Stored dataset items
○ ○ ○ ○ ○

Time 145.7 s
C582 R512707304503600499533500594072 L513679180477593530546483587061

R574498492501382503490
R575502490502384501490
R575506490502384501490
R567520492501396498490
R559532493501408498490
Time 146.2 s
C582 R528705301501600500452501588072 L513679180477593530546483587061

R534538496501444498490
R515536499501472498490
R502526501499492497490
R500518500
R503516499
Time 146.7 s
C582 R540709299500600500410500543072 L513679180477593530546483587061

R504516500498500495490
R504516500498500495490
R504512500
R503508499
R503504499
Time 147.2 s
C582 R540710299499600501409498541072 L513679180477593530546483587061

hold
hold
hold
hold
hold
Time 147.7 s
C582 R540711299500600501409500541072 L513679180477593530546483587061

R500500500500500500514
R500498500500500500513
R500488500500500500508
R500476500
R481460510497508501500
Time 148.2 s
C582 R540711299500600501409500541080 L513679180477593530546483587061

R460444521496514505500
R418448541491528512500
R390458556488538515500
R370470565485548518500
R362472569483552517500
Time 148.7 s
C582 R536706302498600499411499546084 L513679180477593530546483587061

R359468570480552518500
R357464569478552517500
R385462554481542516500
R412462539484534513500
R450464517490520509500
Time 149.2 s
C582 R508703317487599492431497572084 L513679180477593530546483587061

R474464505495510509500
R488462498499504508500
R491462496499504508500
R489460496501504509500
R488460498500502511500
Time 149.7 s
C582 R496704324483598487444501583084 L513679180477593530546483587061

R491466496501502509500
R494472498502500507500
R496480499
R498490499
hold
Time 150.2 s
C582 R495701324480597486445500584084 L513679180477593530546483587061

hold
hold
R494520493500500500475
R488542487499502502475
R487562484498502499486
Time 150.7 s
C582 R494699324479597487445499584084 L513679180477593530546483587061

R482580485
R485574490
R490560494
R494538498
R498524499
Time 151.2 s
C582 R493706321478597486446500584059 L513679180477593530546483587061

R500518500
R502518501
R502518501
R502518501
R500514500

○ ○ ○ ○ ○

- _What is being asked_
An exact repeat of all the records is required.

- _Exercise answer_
Time 145.7 s
C582 R512707304503600499533500594072 L513679180477593530546483587061

R574498492501382503490
R575502490502384501490
R575506490502384501490
R567520492501396498490
R559532493501408498490
Time 146.2 s
C582 R528705301501600500452501588072 L513679180477593530546483587061

R534538496501444498490
R515536499501472498490
R502526501499492497490
R500518500
R503516499
Time 146.7 s
C582 R540709299500600500410500543072 L513679180477593530546483587061

R504516500498500495490
R504516500498500495490
R504512500
R503508499
R503504499
Time 147.2 s
C582 R540710299499600501409498541072 L513679180477593530546483587061

hold
hold
hold
hold
hold
Time 147.7 s
C582 R540711299500600501409500541072 L513679180477593530546483587061

R500500500500500500514
R500498500500500500513
R500488500500500500508
R500476500
R481460510497508501500
Time 148.2 s
C582 R540711299500600501409500541080 L513679180477593530546483587061

R460444521496514505500
R418448541491528512500
R390458556488538515500
R370470565485548518500
R362472569483552517500
Time 148.7 s
C582 R536706302498600499411499546084 L513679180477593530546483587061

R359468570480552518500
R357464569478552517500
R385462554481542516500
R412462539484534513500
R450464517490520509500
Time 149.2 s
C582 R508703317487599492431497572084 L513679180477593530546483587061

R474464505495510509500
R488462498499504508500
R491462496499504508500
R489460496501504509500
R488460498500502511500
Time 149.7 s
C582 R496704324483598487444501583084 L513679180477593530546483587061

R491466496501502509500
R494472498502500507500
R496480499
R498490499
hold
Time 150.2 s
C582 R495701324480597486445500584084 L513679180477593530546483587061

hold
hold
R494520493500500500475
R488542487499502502475
R487562484498502499486
Time 150.7 s
C582 R494699324479597487445499584084 L513679180477593530546483587061

R482580485
R485574490
R490560494
R494538498
R498524499
Time 151.2 s
C582 R493706321478597486446500584059 L513679180477593530546483587061

R500518500
R502518501
R502518501
R502518501
R500514500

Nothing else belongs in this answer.